医女看她一眼,安慰道:“在腿上也好绑,只要不用力,您多躺躺,十天半个月后,基本就不会再流血了。”
好在如今天已经冷了,用的药也好,不用担心化脓,要不然……
“这么长时间啊?”
沈柠叹气,“对这样的伤,就没有更好的法子了吗?”
“……在军队是有的。不过,那都是要缝针的。”
那是没法子的时候用的。
不缝就得死。
缝了有可能捡回一条命。
但是,不管是她,还是来的太医,都不觉得这位夫人能熬过活生生的缝针之痛。
“能缝针?”
沈柠不知道对方所想,闻言反而振奋了些,“那我这……”
“缝针很痛!”
医女只能这样说,“刚刚上药的时候,您也感觉到了,很痛的。”
沈柠:“……”
她拍了拍脑袋,中医的麻醉手段有哪些来着?
华佗的麻沸散是没有了。
但是厉害的中医,似乎会针刺麻醉。
安神药也有让人昏睡的成份,但扛不住动刀动针的痛感。
“抱歉,是我想多了。”
她叹了一口气,“这段时间,都要麻烦你了。”
“您客气了,这是我该做的。”
医女笑了。
原以为给这位夫人换药,会是很苦的差事,却没想人家客气的很,伤口裂开流血,也没哭没闹更没动,她换得特别轻松。

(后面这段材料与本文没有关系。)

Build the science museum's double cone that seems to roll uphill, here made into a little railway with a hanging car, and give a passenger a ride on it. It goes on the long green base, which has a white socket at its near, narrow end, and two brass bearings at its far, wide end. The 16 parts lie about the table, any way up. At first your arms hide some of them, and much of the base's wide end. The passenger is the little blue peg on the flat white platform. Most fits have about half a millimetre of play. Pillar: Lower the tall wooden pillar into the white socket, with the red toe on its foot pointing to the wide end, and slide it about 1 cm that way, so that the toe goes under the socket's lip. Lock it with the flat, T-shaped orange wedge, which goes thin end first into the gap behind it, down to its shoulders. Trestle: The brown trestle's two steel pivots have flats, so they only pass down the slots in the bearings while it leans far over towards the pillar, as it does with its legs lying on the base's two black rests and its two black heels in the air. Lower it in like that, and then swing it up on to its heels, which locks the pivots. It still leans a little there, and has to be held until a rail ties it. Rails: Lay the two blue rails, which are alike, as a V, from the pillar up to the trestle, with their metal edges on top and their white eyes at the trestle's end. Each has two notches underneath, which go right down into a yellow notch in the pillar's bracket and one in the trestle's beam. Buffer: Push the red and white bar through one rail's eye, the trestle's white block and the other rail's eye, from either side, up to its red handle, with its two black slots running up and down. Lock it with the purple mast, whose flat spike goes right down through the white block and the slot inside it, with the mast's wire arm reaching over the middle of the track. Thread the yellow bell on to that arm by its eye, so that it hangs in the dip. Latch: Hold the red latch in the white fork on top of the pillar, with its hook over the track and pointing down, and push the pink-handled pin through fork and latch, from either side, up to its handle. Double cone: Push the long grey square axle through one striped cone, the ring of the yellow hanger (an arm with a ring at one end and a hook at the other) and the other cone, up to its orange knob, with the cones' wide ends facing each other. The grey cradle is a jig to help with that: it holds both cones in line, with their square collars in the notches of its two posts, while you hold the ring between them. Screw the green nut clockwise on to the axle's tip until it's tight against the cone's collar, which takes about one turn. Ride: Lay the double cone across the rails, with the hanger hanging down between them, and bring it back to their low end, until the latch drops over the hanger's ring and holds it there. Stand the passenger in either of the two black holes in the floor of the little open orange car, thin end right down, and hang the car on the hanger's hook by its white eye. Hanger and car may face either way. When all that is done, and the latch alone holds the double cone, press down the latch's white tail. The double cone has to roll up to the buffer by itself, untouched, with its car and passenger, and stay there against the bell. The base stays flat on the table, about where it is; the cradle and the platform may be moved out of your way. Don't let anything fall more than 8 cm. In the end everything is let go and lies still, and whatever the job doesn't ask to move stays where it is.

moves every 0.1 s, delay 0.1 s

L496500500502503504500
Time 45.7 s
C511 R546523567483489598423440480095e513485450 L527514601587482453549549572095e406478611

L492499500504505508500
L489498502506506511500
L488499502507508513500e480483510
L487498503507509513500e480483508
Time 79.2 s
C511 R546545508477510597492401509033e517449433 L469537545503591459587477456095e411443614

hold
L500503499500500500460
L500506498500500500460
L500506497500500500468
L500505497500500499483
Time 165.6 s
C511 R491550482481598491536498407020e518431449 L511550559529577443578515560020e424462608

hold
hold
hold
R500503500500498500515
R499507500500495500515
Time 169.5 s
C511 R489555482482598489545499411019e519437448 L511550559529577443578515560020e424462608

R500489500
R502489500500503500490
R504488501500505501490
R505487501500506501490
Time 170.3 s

来之前,她可怕这位夫人在她上药的时候乱动,再恼羞成怒的要治她的罪。
这样的人,不是没遇到过。
尤其内宅里的太太奶奶们,好多连蹭个皮,都要叫半天。
“那我们就别相互客气了。”
沈柠笑,“正好家中有喜,做了许多喜饼,一会儿拎些回去,也给家人尝尝。”
“那就多谢了!”
医女高高兴兴的得了一个大红封,又拎了好些喜饼走。
“母亲!您看谁来了?”
尤氏的话音未落,贾玥‘啊啊啊’的声音就传到了耳中。
一看到她,孩子就想往她这里扑。
沈柠的心中软软,忙抱住她。
“今天我带妹妹出去溜达的时候,她老往您院子扭。”
尤氏道:“中间还哭了一场,没办法,带她回来,刚进院子,您说神不神?她马上就不哭了。”
“我家玥儿是想娘了?”
沈柠抱着小女儿亲了一下,“你说大嫂,我没哭,我是想娘了。”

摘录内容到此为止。